Miss Unwin knew well that it was more than a trip down the river and a fine dinner at Greenwich that Richard was offering her. She saw at once that at that dinner, or perhaps immediately after it, he was intending to put the question to her that would change her whole life. And though, before, she had felt some inner, indefinable unwillingness to accept that which with all her heart she thought she was willing to accept, now with the flood of relief at Vilkins’ safety strong within her she did not hesitate for a moment.

‘Well, sir, if you wish me to go down to Greenwich with you, I will, with the greatest pleasure.’

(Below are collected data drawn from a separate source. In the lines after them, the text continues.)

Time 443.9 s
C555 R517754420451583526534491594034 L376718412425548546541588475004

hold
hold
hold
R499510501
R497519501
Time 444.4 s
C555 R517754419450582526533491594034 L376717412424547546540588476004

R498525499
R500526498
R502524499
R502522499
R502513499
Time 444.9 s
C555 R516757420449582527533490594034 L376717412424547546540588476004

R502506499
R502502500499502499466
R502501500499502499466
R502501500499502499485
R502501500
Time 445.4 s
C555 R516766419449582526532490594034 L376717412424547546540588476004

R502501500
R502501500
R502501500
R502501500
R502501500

Then, feeling it very much to be a cloud on an azure sea of happiness, she felt obliged to tell Richard about the
unusual misbehaviour of his daughters and what she had had to do about it.

‘Oh, dear. Oh, dear. Oh, dear. Well, this does mar the occasion. But you did quite right. You did quite right indeed, though I doubt if I would have managed to be as stern. No. As just. Yes, I doubt if I would have managed to be as just myself.’

‘Well, sir, we must hope that they repent before very long. Then, though they will not eat a fine Greenwich dinner, we can ask Cook to give them something special to make up for their hard regime.’

‘Yes. Yes, we’ll do that. And perhaps another box of those sugar-plums they like so much.’

‘Well, you are indulgent, sir. But I suppose occasional indulgence is not too bad a thing.’

But even as she spoke Miss Unwin realised what the mustard that the twins had been so secretive about had been intended for. The box of sugar-plums she had taken from them. They must have been meaning, when she had let them have them again, to fill each plum and then to offer it to – To herself as a little revenge? Or to their father as a prank?

Well, in either case, though it was a piece of naughtiness which ought to meet with a rebuke, it was not something that was as serious as she had feared.

But this was no time to think about a trivial piece of mischief. There was more, much more, to think about. There was the evening that was to lie ahead, a trip down the broad flowing Thames by steamer – thank goodness the day was fine and promised to stay so – and then dinner in one of the big inns overlooking the river with perhaps the moon shining on its tranquil waters. And then … And then Richard to say something to her, to say words that once she had thought she might never hear said. And then …

After that, mistiness. Let what would happen after those words had been spoken, that question asked,
remain at least for the present deliciously unknown.